テストデータは36個ですから、正解率は35/36。なかなかです。
次元削減なし
どうなるでしょうか。
# 学習と予測
f = GKDEClassifier()
f.fit(X_train_std, y_train)
y_pred = f.predict(X_test_std)
print(accuracy_score(y_test, y_pred))
# 0.9722222222222222
結果:同じ。
円型データセット編
円型のデータセットを作ってみました。
from sklearn.datasets import make_circles
from matplotlib import pyplot as plt
X, y = make_circles(n_samples=1000, random_state=1, noise=0.1, factor=0.2)
plt.scatter(X[y==0, 0], X[y==0, 1], c="red", marker="^", alpha=0.5)

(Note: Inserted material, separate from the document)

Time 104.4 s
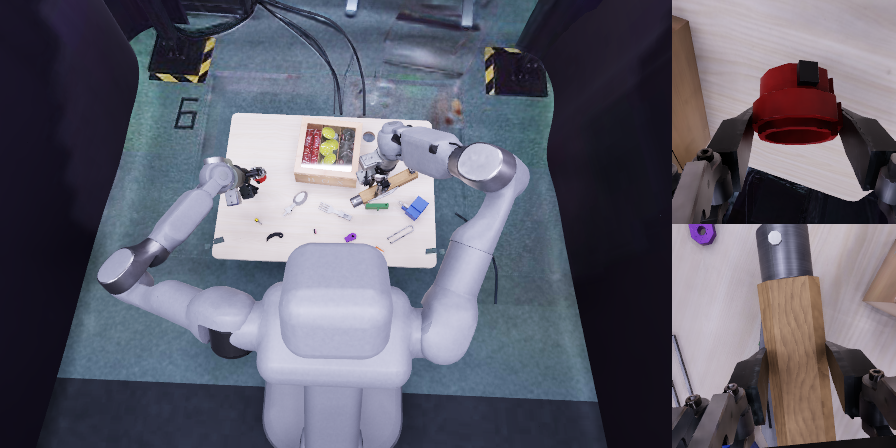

plt.scatter(X[y==1, 0], X[y==1, 1], c="blue", marker="o", alpha=0.5)
plt.show()
中心部と外縁部でラベルが異なります。
正しく分類できるかな?
X_train, X_test, y_train, y_test = train_test_split(X, y, test_size=0.3,
random_state=1, stratify=y)
f = GKDEClassifier()
f.fit(X_train, y_train)
y_pred = f.predict(X_test)
print(accuracy_score(y_test, y_pred))
# 0.9933333333333333
結論:大勝利。
最後に
ここまでいい感じに分類できていますが、実は大事なことを忘れています。
それは、この分類方法の学術的な正しさです。次回はその議論をしようと思います。